Red Hat’s productized version of Keycloak is Red Hat Single Sign-On (RH-SSO), if you are not familair with Keycloak it is a popular open source identity and access management project. RH-SSO is a core base of application infrastructure at many organizations and monitoring it effectively is critical to ensuring service goals are being met.
Out of the box, the RH-SSO 7.4 image exposes Prometheus metrics however these metrics are for the underlying JBoss EAP platform that RH-SSO is running on rather than Keycloak specific metrics.
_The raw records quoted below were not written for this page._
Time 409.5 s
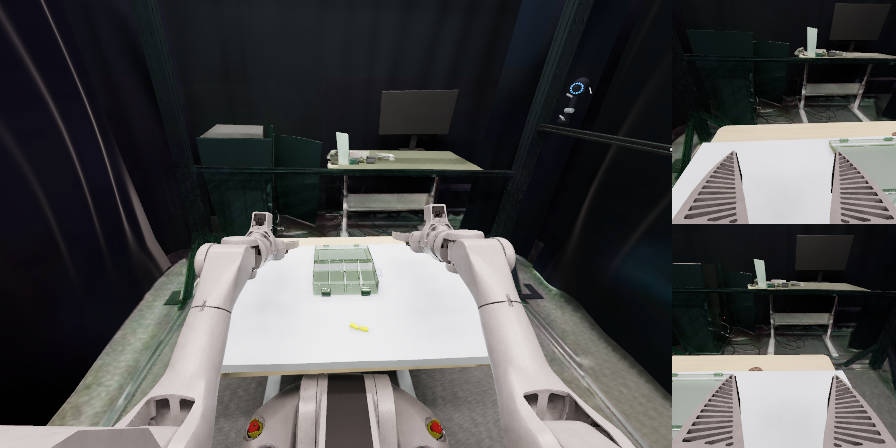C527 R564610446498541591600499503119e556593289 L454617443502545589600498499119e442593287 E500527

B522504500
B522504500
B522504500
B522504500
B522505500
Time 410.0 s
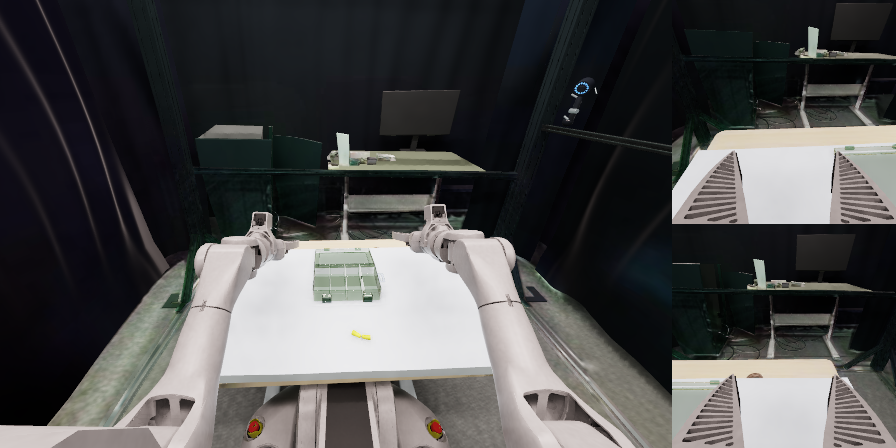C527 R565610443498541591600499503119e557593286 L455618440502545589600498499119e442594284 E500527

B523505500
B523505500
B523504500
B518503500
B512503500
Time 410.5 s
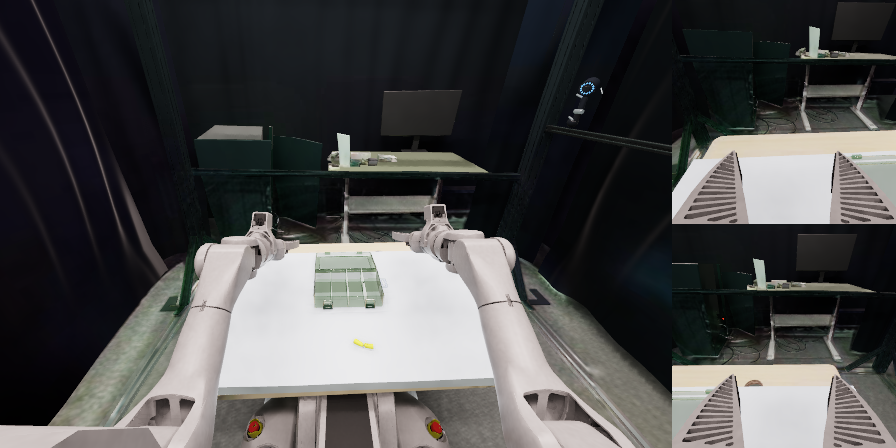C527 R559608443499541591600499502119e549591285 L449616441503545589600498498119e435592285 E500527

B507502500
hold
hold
While these low level JBoss EAP metrics are very useful and we definitely want to capture them, wouldn’t it be great if we could get highler level metrics on the number of logins, failed logins, client logins, etc from Keycloak as well?
This is where the community Aerogear Keycloak Metrics SPI project comes in play, it is a Keycloak extension that provides these metrics by leveraging the Keycloak eventing capabilities. Using this extension with RH-SSO, while not directly supported by Red Hat, is easy and straightforward. Note that this article was written using RH-SSO 7.4, your mileage may vary on other versions but conceptually it should follow the same process.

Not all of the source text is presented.